Audience has been discussing new films and revisiting old ones since 1968, and they've got the copy to prove it. Read an interview with acclaimed cinematographer Conrad Hall (Butch Cassidy, American Beauty), a piece on films from John Irving novels, and a look at the making of 2001: A Space Odyssey. The six-point Fistful of Flicks ratings system ranks films from a "Must -- An artistic, successful work, with the allegories accomplished for all metaphors, and the view left fulfilled, purged, stunned, or happy -- depending on the filmmakers' intentions" to "Awful: So inartistic, so negative, that it really bugs you. Picket the theater."

Seattle Stories 

A handful of web developers hosts this lively forum on all things Seattle. On Starbucks: "the ultimate in painless coffee obtainment; my own mechanical, stainless-steel, impersonal paradise." On all-night diners: "pit-stations of dejection where you can look any way you want, feel any way you want..." And the recent Six Point Eighter: "There's something very surreal about hearing all of the steel beams in your building groan and squeak, about watching your desk move away from the wall, about dashing into the hallway, watching trendy postmodern light fixtures swaying from their pivot in the ceiling, some falling, some merely thrashing."

National Anthropological Archives 

The Smithsonian's Natural History Museum is home to this rich collection of anthropological artifacts, documents, and exhibits. Camping with the Sioux presents the 1881 diary of Alice Cunningham Fletcher in the Dakotas. An American Artist in Alaska introduces the watercolors of Henry Wood Elliott (1846-1930), who painted the Eskimo and Aleut ways of life and the whales and seals that sustained them.
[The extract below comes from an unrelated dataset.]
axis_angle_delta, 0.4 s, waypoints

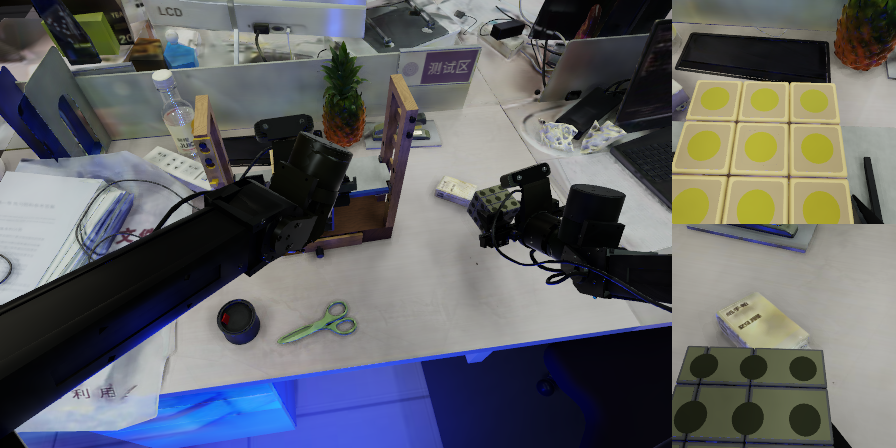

Other images include body ornaments from Brazil and a naturalist's 1933 field journal from Honduras.

Phoons from Around the World 

We are pleased to report the sighting of a brand new species of web silliness: the phoon. The word "phoon" was invented to describe an archetypally human pose which the site creator first discovered in his family photo album and then began to notice as a recurring posture in painting and sculpture, and everywhere that people work, play, and act foolish. Here's how to do it: "Stand on one foot, lift your other foot behind you, bend your arms like you are jogging, and put an elbow behind you and an elbow in front of you." Try it and you're guaranteed to crack a smile.

Pong-Story 

Wow. David Winter's exhaustive archive of FAQs, historical essays, equipment photographs, and biographies digs deep into the murky depths of computing history to chronicle the development of the world's first video game. Learn about the Magnavox Odyssey, the first video-game console, check out photos of early Atari prototypes, and (yes) download picture-perfect Pong simulators. Multiple choice quiz: the world's first video game was invented in 1958, 1965, 1971, or 1973? Find the answer on this page.